Coeur d’Alene and Kootenai County agencies scrambled to respond to a flurry of 911 calls, including trees down on homes and cars, downed power lines, blocked roads and highways, house and brush fires, and boaters in distress on Lake Pend Oreille. Scores of emergency calls flooded dispatch centers between 4:30 p.m. and 6:30 p.m.

About 8,000 Kootenai Electric Cooperative members lost power, spokeswoman Erika Neff said. Most were in the Rathdrum and Athol areas, and power to many wasn’t expected to be restored until after midnight, Neff said Friday night.

Avista Utilities reported 13,000 customers without power in Sandpoint, 2,400 in the dark in Coeur d’Alene and 460 in Spokane late Friday. About 500 in Hayden and 300 in Post Falls also lost power.

The damage to electrical lines and transformers was blamed on wind-blown trees, said Hugh Imhof, Avista spokesman.

An Idaho State Police dispatcher said power was lost at the Bonner and Boundary county jails and dispatch centers.

The Bonner County dispatch center lost phone service for some time, but its electricity generator helped keep dispatchers working, a supervisor said. “Virtually everyone’s out of power, and we’re just running on generators,” she said.

Trees were reported down throughout the storm’s path, blocking roads and bringing down power lines.

Two large pine trees crashed through Jody and Tricia Krisher’s house on N. Honeysuckle Road in Coeur d’Alene while the family was running an errand.

Also in Coeur d’Alene, a 70-foot black locust tree crashed through three parts of a wooden fence and into the street at 1102 N. First St., downing power and telephone lines and blocking East Summit Avenue. Homeowner James Carkhuff was on his porch when the tree fell.

“I heard this thunderous clap and I thought it was thunder, but it was the tree,” Carkhuff said.

The tree missed his neighbor’s green Pontiac Sunbird by a few inches. “The branches just kind of enveloped it,” he said.

On North Seventh Street, a heavy branch from a large sycamore tree crashed into the roof of a two-story house, knocking the chimney into the yard.

“The wind gusted up like a tornado and I saw the tree go cr-cr-crack,” said neighbor Nick Trindel, who was in his front yard at the time.

Trindel said an older man lived in the house, but no one answered the door.

The calls came in so quickly that rural fire departments issued a general call for volunteer firefighters to help staff stations.

The storm was worst where Coeur d’Alene and Hayden adjoin, according to the National Weather Service in Spokane.

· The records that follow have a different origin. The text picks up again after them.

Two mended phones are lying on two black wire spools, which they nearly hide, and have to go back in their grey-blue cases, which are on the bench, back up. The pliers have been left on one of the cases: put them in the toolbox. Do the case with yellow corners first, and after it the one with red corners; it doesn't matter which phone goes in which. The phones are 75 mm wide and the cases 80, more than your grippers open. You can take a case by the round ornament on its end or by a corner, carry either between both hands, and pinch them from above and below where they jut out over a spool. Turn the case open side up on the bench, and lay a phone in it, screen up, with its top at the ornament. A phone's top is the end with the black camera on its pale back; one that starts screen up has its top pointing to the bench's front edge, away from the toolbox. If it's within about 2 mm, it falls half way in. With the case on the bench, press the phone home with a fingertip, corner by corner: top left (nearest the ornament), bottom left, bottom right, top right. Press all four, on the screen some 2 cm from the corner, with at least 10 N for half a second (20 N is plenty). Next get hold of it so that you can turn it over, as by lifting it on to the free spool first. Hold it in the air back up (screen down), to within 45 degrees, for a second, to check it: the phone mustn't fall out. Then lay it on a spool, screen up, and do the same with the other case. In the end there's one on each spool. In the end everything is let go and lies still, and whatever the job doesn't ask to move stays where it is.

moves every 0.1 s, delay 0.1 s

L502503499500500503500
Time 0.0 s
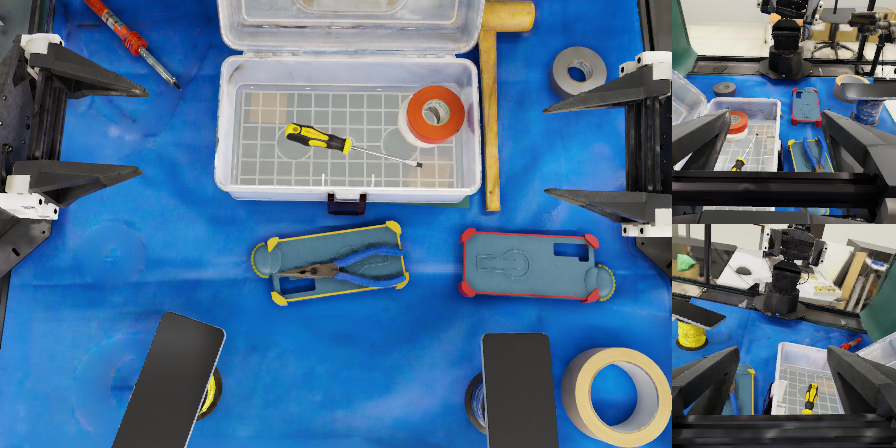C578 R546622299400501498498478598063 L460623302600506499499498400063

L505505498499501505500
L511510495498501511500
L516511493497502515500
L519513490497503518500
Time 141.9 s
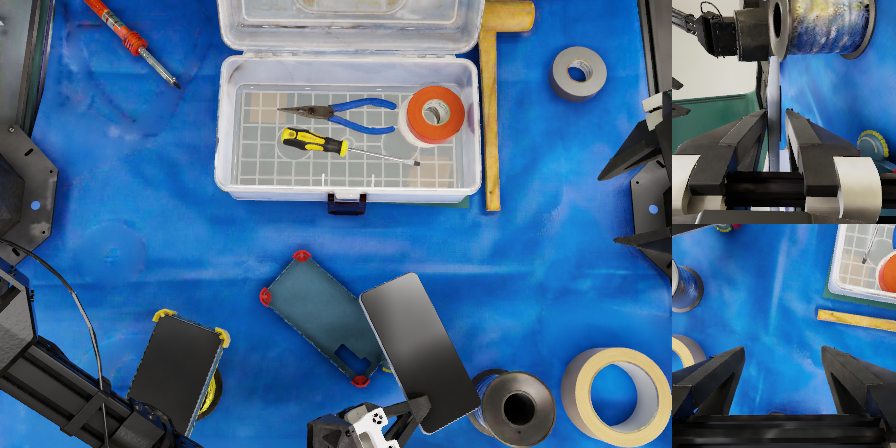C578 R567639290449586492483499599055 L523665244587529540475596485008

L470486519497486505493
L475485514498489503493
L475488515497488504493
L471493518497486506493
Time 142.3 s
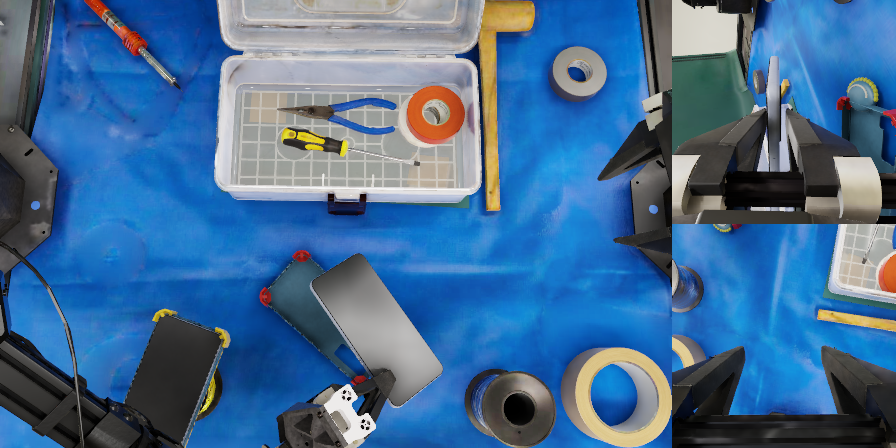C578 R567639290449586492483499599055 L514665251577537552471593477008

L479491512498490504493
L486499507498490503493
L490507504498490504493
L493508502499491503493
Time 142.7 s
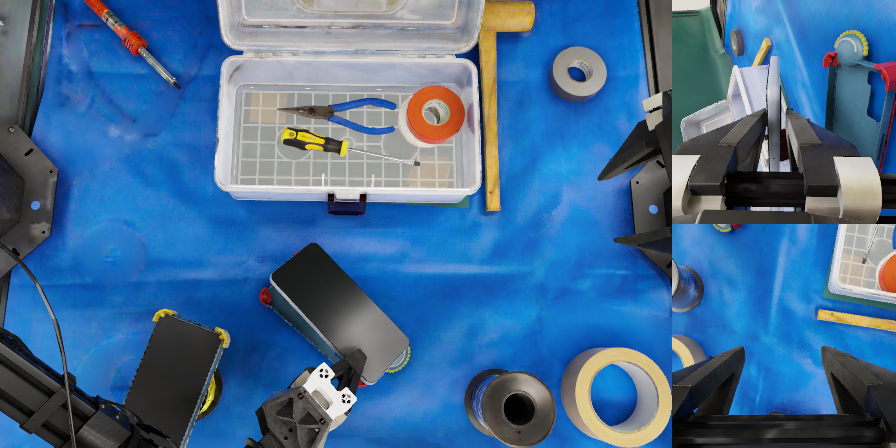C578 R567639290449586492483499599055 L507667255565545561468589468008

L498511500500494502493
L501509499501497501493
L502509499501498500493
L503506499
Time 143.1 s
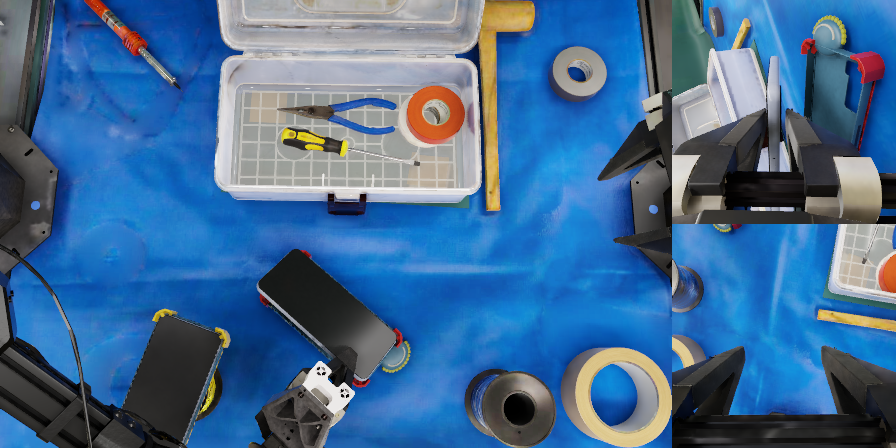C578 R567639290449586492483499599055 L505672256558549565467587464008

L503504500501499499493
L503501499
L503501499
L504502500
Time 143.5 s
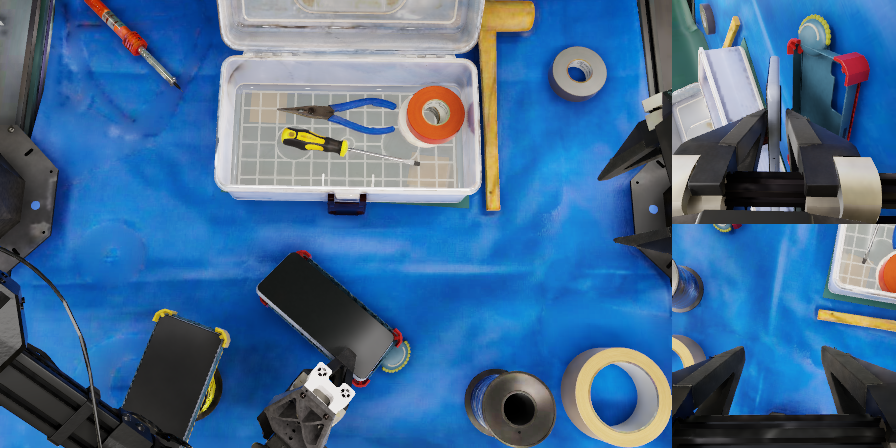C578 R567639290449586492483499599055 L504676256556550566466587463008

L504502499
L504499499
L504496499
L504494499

High-powered thunderstorms are not unusual on hot summer afternoons, but Friday’s storm came on a day with relatively mild temperatures, said Jonathan Fox, meteorologist with the weather service.

“This was an awfully strong upper level disturbance,” Fox said.

Although the storm brought lightning, accompanying rain appears to have prevented any major outbreaks of wildfire, according to a dispatcher at the Coeur d’Alene Interagency Dispatch Center. Wild land firefighting crews were kept busy, however, responding to calls of downed trees on Forest Service roads. There were no preliminary reports of injured or trapped campers.

A tornado warning was in effect briefly near Orofino, Idaho.